Department of Computer Science, The University of Tokyo, 7-3-1 Hongo, Bunkyo-ku, Tokyo, 113-8656, Japan.
Human Genome Center, the Institute of Medical Science, The University of Tokyo, 4-6-1 Shirokanedai, Minato-ku, Tokyo, 108-8639, Japan.
BMC Bioinformatics. 2021 Jun 2;22(Suppl 6):128. doi: 10.1186/s12859-021-03999-8.
Understanding the functional effects of non-coding variants is important as they are often associated with gene-expression alteration and disease development. Over the past few years, many computational tools have been developed to predict their functional impact. However, the intrinsic difficulty in dealing with the scarcity of data leads to the necessity to further improve the algorithms. In this work, we propose a novel method, employing a semi-supervised deep-learning model with pseudo labels, which takes advantage of learning from both experimentally annotated and unannotated data.
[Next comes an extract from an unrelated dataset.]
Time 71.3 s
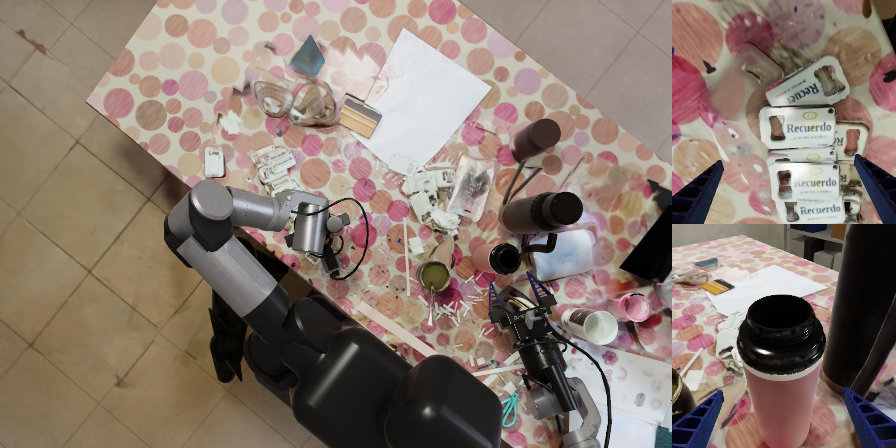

We prepared known functional non-coding variants with histone marks, DNA accessibility, and sequence context in GM12878, HepG2, and K562 cell lines. Applying our method to the dataset demonstrated its outstanding performance, compared with that of existing tools. Our results also indicated that the semi-supervised model with pseudo labels achieves higher predictive performance than the supervised model without pseudo labels. Interestingly, a model trained with the data in a certain cell line is unlikely to succeed in other cell lines, which implies the cell-type-specific nature of the non-coding variants. Remarkably, we found that DNA accessibility significantly contributes to the functional consequence of variants, which suggests the importance of open chromatin conformation prior to establishing the interaction of non-coding variants with gene regulation.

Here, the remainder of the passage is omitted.